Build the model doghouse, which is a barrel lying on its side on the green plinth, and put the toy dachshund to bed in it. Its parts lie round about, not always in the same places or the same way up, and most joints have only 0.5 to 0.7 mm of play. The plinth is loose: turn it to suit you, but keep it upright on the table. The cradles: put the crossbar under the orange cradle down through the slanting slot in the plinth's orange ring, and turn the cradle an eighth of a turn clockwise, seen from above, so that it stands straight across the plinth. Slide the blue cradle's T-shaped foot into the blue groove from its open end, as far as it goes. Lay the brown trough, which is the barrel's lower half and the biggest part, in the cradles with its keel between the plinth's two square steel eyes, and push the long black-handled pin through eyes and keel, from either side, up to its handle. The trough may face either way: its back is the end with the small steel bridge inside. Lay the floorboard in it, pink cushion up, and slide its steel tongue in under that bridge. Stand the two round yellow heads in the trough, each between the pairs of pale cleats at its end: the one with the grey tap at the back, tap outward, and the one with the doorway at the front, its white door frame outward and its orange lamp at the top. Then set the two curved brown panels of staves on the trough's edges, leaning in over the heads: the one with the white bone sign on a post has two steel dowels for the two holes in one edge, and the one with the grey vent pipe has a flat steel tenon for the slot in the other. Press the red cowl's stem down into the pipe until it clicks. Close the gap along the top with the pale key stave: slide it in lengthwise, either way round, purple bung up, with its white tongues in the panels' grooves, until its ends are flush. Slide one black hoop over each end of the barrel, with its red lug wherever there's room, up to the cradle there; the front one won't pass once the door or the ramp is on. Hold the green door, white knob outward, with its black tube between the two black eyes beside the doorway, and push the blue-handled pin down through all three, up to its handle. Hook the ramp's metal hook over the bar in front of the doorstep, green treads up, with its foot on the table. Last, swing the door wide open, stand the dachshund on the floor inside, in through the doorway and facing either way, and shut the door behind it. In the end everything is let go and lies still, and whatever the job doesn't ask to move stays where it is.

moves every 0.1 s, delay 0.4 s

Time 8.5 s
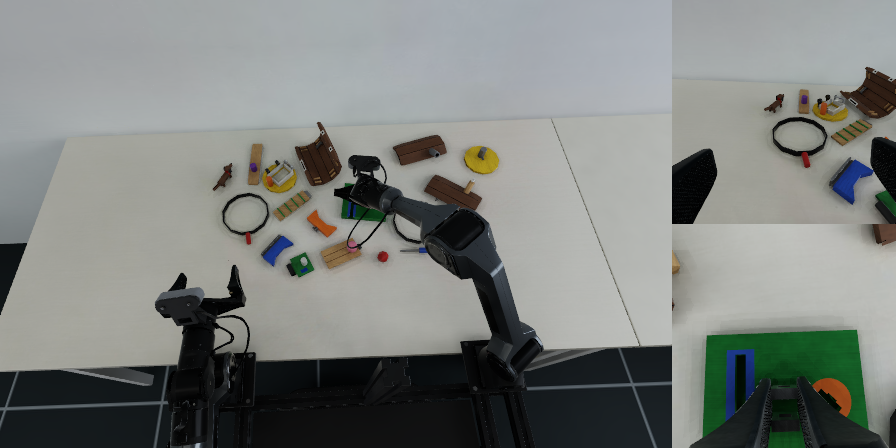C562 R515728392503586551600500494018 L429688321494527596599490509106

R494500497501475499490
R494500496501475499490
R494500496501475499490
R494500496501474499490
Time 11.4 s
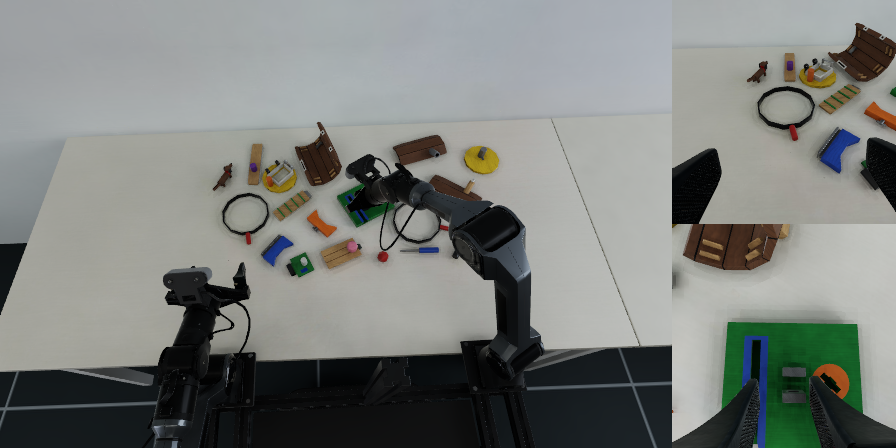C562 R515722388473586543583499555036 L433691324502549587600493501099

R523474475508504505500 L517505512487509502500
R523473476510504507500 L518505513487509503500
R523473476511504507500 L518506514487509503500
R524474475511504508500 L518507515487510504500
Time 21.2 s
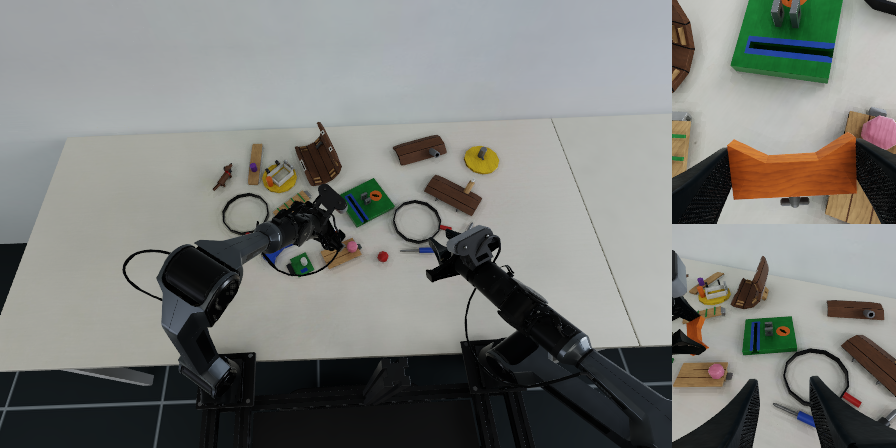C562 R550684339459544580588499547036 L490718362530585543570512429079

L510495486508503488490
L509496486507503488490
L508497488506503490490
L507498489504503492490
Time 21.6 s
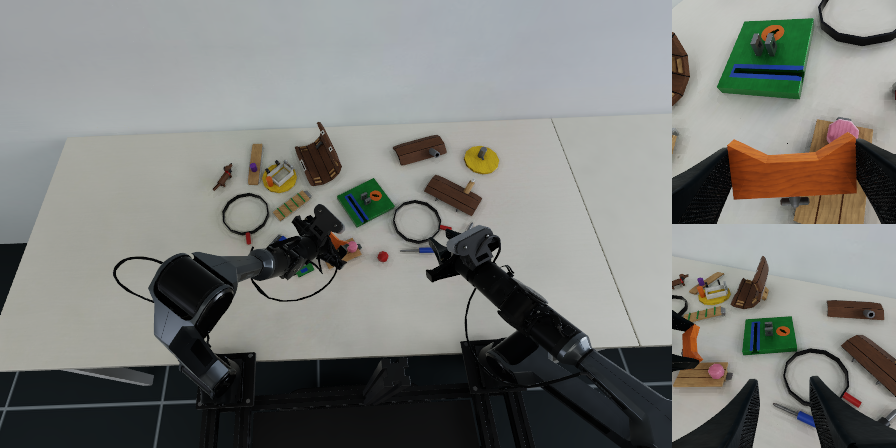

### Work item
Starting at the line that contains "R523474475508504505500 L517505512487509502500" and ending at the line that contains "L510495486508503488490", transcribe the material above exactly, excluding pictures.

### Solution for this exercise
R523474475508504505500 L517505512487509502500
R523473476510504507500 L518505513487509503500
R523473476511504507500 L518506514487509503500
R524474475511504508500 L518507515487510504500
Time 21.2 s
C562 R550684339459544580588499547036 L490718362530585543570512429079

L510495486508503488490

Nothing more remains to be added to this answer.